First lady calls homeless vets a ‘stain on the soul of the nation’

McClatchy Washington BureauJuly 31, 2014 


Herold Noel, 26, on a corner in downtown Manhattan, May 25, 2006, served in Iraq as a private first class soldier in the Army and found himself homeless and living in his car when he came back home to the United States. (Debbie Egan-Chin/New York Daily News/KRT)

DEBBIE EGAN-CHIN — New York Daily News/MCT

— First lady Michelle Obama stressed the administration’s commitment to end homelessness among veterans Thursday and predicted that the country is on “the verge of making a major breakthrough.”

“That’s a stain on the soul of this nation,” Obama, speaking at the 2014 National Conference on Ending Homelessness, said of veteran homelessness. “As Americans, the idea that anyone who has worn our country’s uniform spends their nights sleeping on the ground should horrify us.”

A longtime promoter of better nutrition and exercise to address an epidemic of childhood obesity, the first lady has recently concentrated her efforts on the administration’s fight against homelessness among veterans. In June, she unveiled the Mayors Challenge to End Veteran Homelessness, a partnership intended to solidify the effort, and called on mayors to commit to end the condition in their communities by 2015.

Speaking to a packed audience at the Renaissance Hotel’s Grand Ballroom, Obama said she was outraged to hear that veterans who’ve served their country lack shelter when it rains.
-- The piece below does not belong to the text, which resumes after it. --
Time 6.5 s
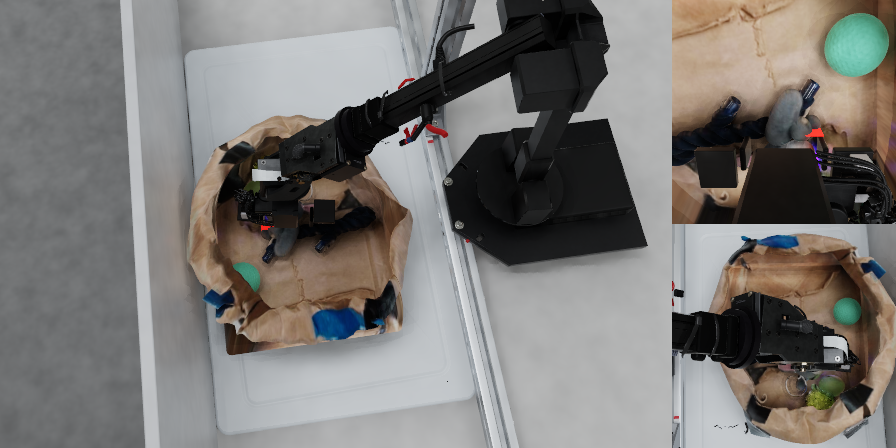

“Every single time they’re asked, these men and women answer the call and give this country everything they got,” she said.

The Department of Housing and Urban Development estimates that more than 58,0000 veterans are homeless. Nearly 40 percent are African-American or Hispanic, according to the National Coalition for Homeless Veterans.

But the first lady said that patriotic duty is only part of the reason why this issue is critical.

“Ending homelessness for our veterans can be a crucial first step, a proof point to show that we can end homelessness for everyone,” she said, explaining that the military is a trigger for social change.

School lunch programs started in the 1940s because many people were too malnourished to serve when drafted, she said, and in the fight to end segregation, people argued that “if our troops could bleed together on their battlefield, well, they certainly can sit next to each other at the movies.”

In her remarks, Obama pointed to recent successes in Phoenix and Salt Lake City, which have ended chronic homelessness among veterans, and noted that New Orleans is on track to do the same in the next six months.

HUD has reported a continued decline in homelessness among veterans. Late last year, it reported a 24 percent decrease since 2010, when there were over 75,000 veterans living on the streets.

The improvement comes as the Department of Veterans Affairs _ recently embattled following the discovery that thousands of veterans faced long waits to receive treatment in VA hospitals _ increased funding for programs and grants targeted to veteran homelessness.

Obama said that this improvement means that the U.S. is nearing a breakthrough “that could change the entire conversation about homelessness in this country,” calling it “more important than ever that we redouble our efforts, that we embrace the most effective strategies to end homelessness among our veterans once and for all.”

The first lady also showcased that the Mayors Challenge to End Veteran Homelessness has doubled in size to include the commitment of 182 officials. She closed her remarks by thanking those working to end homelessness, but also with an assignment.

“If your mayor isn’t signed up yet for the mayors challenge, then light up their phones so they get on board,” she said.